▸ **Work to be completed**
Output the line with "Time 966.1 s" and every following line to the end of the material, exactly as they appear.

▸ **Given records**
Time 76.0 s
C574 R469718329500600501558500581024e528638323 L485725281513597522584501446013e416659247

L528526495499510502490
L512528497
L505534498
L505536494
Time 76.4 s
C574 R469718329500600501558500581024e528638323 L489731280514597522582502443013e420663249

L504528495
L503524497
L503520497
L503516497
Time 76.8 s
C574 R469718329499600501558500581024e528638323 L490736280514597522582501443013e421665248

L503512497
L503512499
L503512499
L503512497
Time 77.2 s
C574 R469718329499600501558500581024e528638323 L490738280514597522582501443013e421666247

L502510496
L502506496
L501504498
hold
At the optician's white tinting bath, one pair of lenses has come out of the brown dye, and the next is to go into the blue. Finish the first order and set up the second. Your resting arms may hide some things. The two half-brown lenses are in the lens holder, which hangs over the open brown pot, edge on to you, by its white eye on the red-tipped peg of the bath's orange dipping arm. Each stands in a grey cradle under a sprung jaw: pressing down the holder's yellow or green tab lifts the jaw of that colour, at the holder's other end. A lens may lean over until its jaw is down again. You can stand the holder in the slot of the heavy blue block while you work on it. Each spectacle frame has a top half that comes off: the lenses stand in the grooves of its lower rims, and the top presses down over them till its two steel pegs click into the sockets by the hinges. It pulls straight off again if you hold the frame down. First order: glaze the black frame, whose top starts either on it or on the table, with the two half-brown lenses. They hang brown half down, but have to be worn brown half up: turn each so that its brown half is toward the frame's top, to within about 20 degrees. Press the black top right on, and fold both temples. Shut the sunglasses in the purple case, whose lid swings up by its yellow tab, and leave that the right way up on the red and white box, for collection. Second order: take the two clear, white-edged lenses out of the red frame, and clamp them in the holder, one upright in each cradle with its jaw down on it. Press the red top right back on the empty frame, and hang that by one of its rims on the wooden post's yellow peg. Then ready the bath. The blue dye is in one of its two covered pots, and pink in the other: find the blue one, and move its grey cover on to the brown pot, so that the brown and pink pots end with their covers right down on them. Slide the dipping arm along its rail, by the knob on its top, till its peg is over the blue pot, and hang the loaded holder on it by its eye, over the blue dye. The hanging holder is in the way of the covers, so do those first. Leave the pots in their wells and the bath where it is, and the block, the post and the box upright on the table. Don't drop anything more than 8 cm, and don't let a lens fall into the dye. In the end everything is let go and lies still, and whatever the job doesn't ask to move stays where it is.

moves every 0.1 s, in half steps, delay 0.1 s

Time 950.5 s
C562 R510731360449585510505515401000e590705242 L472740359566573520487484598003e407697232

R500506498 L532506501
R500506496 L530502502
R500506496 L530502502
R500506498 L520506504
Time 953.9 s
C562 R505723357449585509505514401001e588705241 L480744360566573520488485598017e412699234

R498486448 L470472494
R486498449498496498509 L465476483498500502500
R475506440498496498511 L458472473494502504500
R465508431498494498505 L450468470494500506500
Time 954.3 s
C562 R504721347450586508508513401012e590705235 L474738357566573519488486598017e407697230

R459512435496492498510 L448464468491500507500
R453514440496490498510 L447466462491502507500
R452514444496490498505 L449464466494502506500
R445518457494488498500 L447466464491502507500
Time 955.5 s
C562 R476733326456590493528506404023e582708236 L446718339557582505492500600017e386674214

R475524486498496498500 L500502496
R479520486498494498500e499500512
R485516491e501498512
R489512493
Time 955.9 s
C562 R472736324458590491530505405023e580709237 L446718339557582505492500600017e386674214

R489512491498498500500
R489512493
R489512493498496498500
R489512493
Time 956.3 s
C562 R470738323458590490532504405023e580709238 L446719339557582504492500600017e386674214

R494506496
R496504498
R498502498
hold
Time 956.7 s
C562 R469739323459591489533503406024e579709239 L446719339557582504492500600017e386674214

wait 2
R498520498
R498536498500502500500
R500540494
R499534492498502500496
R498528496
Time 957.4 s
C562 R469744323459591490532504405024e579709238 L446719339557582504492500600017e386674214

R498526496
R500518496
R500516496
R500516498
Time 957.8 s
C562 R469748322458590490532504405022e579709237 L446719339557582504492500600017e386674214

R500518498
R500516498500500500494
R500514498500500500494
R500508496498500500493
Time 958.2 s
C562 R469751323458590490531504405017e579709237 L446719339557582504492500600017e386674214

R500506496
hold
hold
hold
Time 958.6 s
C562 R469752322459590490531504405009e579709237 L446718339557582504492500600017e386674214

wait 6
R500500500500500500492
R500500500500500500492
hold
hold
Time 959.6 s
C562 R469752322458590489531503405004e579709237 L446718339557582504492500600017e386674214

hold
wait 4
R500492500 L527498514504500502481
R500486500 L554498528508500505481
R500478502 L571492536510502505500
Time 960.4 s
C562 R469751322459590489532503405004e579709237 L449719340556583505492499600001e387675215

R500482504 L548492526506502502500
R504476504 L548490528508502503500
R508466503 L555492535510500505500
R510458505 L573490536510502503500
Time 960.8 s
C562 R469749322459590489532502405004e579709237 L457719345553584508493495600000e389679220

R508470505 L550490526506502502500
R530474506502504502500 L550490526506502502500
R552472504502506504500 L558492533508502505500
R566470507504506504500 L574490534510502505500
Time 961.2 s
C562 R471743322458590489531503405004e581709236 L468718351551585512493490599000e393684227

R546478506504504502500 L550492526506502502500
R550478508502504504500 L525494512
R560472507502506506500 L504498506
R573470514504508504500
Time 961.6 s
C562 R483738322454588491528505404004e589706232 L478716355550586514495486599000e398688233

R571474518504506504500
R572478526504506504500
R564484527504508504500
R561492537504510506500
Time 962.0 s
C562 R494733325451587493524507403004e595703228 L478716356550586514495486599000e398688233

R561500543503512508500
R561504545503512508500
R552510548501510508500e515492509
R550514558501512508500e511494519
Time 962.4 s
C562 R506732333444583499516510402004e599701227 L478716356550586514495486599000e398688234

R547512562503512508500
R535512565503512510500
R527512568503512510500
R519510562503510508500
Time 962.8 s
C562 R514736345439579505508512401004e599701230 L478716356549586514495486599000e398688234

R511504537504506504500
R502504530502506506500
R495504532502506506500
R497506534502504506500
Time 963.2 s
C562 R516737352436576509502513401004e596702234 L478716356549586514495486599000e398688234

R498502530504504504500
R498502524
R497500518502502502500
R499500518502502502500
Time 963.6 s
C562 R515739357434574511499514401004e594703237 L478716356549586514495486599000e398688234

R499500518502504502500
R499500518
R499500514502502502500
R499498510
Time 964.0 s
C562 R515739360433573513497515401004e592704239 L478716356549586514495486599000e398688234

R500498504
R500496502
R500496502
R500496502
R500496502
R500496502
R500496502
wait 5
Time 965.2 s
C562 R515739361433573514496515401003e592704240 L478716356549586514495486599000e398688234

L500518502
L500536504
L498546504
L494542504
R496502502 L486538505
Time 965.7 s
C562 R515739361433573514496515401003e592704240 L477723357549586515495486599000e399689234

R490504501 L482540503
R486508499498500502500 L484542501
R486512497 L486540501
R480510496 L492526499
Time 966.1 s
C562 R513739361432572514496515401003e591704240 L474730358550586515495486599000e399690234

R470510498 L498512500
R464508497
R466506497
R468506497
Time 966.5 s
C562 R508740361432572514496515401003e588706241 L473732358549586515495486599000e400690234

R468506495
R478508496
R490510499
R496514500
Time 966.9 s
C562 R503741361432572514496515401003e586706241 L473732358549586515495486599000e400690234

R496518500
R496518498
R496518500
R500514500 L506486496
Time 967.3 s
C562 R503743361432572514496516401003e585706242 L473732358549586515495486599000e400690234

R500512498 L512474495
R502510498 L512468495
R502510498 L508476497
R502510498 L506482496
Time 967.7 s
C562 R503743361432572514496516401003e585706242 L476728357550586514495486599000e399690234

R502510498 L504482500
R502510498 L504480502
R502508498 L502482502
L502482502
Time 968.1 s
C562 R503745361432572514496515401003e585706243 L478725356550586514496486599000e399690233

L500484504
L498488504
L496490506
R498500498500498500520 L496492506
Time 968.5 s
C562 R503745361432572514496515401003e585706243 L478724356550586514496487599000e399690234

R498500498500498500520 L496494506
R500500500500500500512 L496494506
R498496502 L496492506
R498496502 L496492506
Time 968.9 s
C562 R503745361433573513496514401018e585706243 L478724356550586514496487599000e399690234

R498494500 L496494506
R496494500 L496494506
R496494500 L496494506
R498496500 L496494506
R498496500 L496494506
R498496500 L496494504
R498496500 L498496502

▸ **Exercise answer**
Time 966.1 s
C562 R513739361432572514496515401003e591704240 L474730358550586515495486599000e399690234

R470510498 L498512500
R464508497
R466506497
R468506497
Time 966.5 s
C562 R508740361432572514496515401003e588706241 L473732358549586515495486599000e400690234

R468506495
R478508496
R490510499
R496514500
Time 966.9 s
C562 R503741361432572514496515401003e586706241 L473732358549586515495486599000e400690234

R496518500
R496518498
R496518500
R500514500 L506486496
Time 967.3 s
C562 R503743361432572514496516401003e585706242 L473732358549586515495486599000e400690234

R500512498 L512474495
R502510498 L512468495
R502510498 L508476497
R502510498 L506482496
Time 967.7 s
C562 R503743361432572514496516401003e585706242 L476728357550586514495486599000e399690234

R502510498 L504482500
R502510498 L504480502
R502508498 L502482502
L502482502
Time 968.1 s
C562 R503745361432572514496515401003e585706243 L478725356550586514496486599000e399690233

L500484504
L498488504
L496490506
R498500498500498500520 L496492506
Time 968.5 s
C562 R503745361432572514496515401003e585706243 L478724356550586514496487599000e399690234

R498500498500498500520 L496494506
R500500500500500500512 L496494506
R498496502 L496492506
R498496502 L496492506
Time 968.9 s
C562 R503745361433573513496514401018e585706243 L478724356550586514496487599000e399690234

R498494500 L496494506
R496494500 L496494506
R496494500 L496494506
R498496500 L496494506
R498496500 L496494506
R498496500 L496494504
R498496500 L498496502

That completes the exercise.